CyberGIS: CyberGIS is a term coined by Dr. Shaowen Wang in 2010 to describe the use of HPC and cyberinfrastructure for solving geospatial problems. Whereas GIS has traditionally been performed on individual, personal computers, cyberGIS is focused on solving problems that are more data or computationally intensive. For those hoping to learn more, check out “A CyberGIS Framework for the Synthesis of Cyberinfrastructure, GIS, and Spatial Analysis”

Definition

CyberGISX: CyberGISX is a JupyterHub which is hosted and maintained by the CyberGIS Center. The JupyterHub is focused on education and research in the geospatial sciences.

Definition

High-Performance Computing (HPC): High-performance computing (HPC) uses supercomputing and computer clusters (many computers working together) to tackle computational problems (analysis/modeling/etc.), with an emphasis on solving “big” problems like big data problems, computationally intensive problems, and problems requiring lots of memory. Put another way, HPC resources can help you tackle computational problems that you can’t tackle with your own computer!

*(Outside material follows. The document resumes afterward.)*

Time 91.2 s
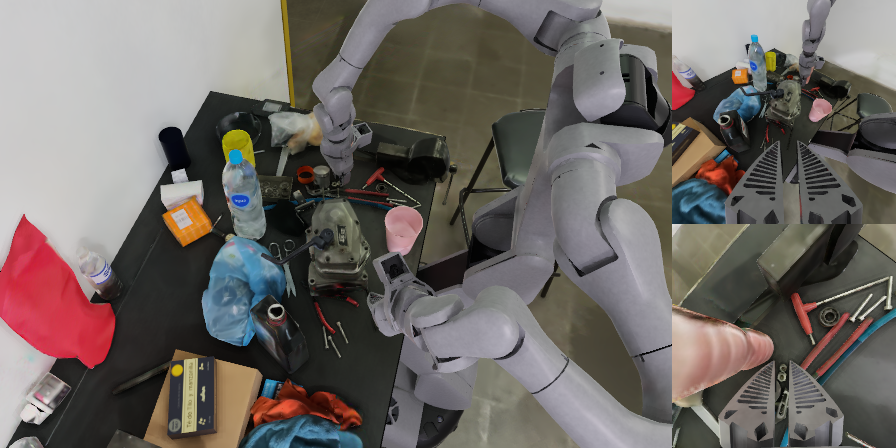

HPC resources are also sometimes refered to as cyberinfrastructure which means infrastructure of computers and information systems.

Definition

Jupyter/JupyterHub: Jupyter describes itself as a “web-based interactive development environment for notebooks, code, and data.” Notebooks are the documents created by Jupyter, they are like interactive sets of code which can be mixed with text, visuals, and interactive elements. A JupyterHub is a way to provide Jupyter interfaces to many users.